Dans son nouveau roman, le Croate Jurica Pavičić décrit les conséquences d’un meurtre sordide : l’enquête policière bien sûr mais aussi la dislocation d’une famille dont le quotidien va être bouleversé par cet événement. A ne rater sous aucun prétexte.
Mater Dolorosa, le quatrième roman de Jurica Pavičić traduit aux éditions Agullo, s’appuie sur un schéma narratif, a priori, on ne peut plus traditionnel. Le corps d’une adolescente a été retrouvé dans une usine désaffectée. L’enquête est confiée à un trio de policiers, parmi lesquels Zvone, dont on va suivre pas à pas le travail. Rien de très original donc, mais Pavičić a aussi choisi de s’intéresser à une famille dont la vie va être totalement bouleversée par le meurtre de la jeune fille.
A vingt-cinq ans, Inès vit avec sa mère, Katja, et son frère Mario. Elle travaille à la réception d’un hôtel de Split, tandis que Katja fait des ménages et s’occupe de l’appartement où ils vivent tous les trois depuis la mort du père quelques années plus tôt. Quant à Mario, rien ne semble intéresser ce jeune homme placide et inexpressif. Pourtant, alors que la découverte du cadavre de Viktorija scandalise la population et les médias, un doute va s’installer dans l’esprit de Katja et celui d’Inès : et si Mario avait quelque chose à voir avec cet horrible meurtre ?
A partir de cette idée passionnante, Jurica Pavičić tisse un roman qui va alterner les points de vue. Se faisant, il construit notamment un personnage de flic assez singulier : Zvone, policier consciencieux mais effacé et sans doute un peu terne (ses collègues la comparent à de la gélatine…). Il mène l’enquête avec rigueur mais reste un peu dans l’ombre de Tomaš, son supérieur. En parallèle, Pavičić brosse deux portraits exceptionnels de ses personnages féminins. Inès, jeune femme à l’avenir un peu bouché, va devoir affronter les terribles doutes qui l’assaillent à mesure que la presse dévoile le profil du tueur présumé. Comment faire face à cette idée qui s’installe dans son esprit : son petit frère, qu’elle aime tant, est peut-être un meurtrier. Dès lors toutes ses certitudes s’écroulent et cela intervient au moment même où elle doit affronter ses propres problèmes personnels. Enfin, il y a Katja qui réagit bien différemment. L’amour qu’elle porte à son fils est inconditionnel, ce qui signifie qu’elle est prête à tout pour le protéger. Car une mère qui souffre est capable de tous les sacrifices.

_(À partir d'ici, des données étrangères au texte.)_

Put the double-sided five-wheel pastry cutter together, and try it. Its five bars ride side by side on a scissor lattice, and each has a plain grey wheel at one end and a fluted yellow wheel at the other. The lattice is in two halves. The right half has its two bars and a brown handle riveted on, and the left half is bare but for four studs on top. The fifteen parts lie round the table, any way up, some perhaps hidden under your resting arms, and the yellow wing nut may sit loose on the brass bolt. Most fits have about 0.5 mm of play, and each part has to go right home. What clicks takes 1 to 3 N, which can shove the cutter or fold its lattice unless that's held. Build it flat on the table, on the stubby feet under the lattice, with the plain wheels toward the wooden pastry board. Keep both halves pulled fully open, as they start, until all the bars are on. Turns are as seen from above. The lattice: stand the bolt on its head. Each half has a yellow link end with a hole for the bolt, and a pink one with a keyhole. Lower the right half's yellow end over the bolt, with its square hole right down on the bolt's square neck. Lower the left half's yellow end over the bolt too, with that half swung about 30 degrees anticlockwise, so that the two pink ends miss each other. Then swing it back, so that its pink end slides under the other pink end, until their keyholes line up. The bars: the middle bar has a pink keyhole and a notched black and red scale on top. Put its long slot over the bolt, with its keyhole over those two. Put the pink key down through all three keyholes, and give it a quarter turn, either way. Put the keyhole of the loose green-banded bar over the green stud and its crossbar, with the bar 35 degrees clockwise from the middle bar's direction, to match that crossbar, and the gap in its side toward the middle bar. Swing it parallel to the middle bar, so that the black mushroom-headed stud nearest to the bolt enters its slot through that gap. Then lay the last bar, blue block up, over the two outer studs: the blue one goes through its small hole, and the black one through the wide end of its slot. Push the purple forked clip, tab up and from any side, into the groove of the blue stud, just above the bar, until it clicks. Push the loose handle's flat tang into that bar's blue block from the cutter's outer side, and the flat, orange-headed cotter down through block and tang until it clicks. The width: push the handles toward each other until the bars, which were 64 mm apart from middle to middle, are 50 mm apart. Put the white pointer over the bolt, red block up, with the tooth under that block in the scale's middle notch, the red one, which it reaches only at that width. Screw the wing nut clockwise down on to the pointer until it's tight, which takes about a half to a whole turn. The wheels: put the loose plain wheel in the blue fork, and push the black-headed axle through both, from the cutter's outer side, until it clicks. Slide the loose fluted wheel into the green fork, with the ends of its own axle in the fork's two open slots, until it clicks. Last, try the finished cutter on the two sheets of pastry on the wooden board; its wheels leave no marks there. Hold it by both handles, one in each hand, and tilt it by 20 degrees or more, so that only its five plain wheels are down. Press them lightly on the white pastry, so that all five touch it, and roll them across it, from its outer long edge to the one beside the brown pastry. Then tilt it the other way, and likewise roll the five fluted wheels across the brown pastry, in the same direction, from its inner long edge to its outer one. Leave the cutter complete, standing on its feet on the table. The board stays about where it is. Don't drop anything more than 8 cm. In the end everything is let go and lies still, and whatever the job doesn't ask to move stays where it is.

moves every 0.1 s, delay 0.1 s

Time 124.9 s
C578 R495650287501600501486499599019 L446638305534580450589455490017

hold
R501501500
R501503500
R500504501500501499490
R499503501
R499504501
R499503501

La grande idée au centre du roman de Jurica Pavičić consiste donc à s’intéresser non pas au coupable ni même au suspect, mais à ses proches. L’enquête policière, qui reste passionnante car Pavičić maintient longtemps le doute, se double donc un drame familial poignant et déchirant. On s’attache évidemment à ces personnages que le romancier fait vivre sous nos yeux et qui restent parfaitement crédibles, de la première à la dernière page. On doute avec eux et l’on s’émeut de leurs souffrances.
Mater Dolorosa s’impose donc comme un grand roman noir par sa capacité à exprimer les tourments mais aussi par son évocation d’une société qui ne se porte pas très bien. A travers la ville de Split, ville touristique qui plonge ici dans l’hiver, et de ses habitants, Jurica Pavičić dépeint une Croatie malade et qui porte encore les stigmates de la guerre. Si Svone est un flic intègre, la corruption gangrène quelques-uns de ses collègues. Les usines désaffectées tombent en ruines à quelques kilomètres seulement des hôtels qui accueillent les touristes venus du monde entier. Le poids de la religion écrase encore les plus anciens et les inégalités sont manifestes… Pour autant, le romancier évite les clichés et préfère la nuance : il ne condamne pas, ne porte pas de jugement hâtif. Et le regard qu’il porte sur ses personnages et son pays reste profondément humain.
Mater Dolorosa est une vraie réussite qui confirme que son auteur est l’une des plus belles voix du polar contemporain. A ne rater sous aucun prétexte.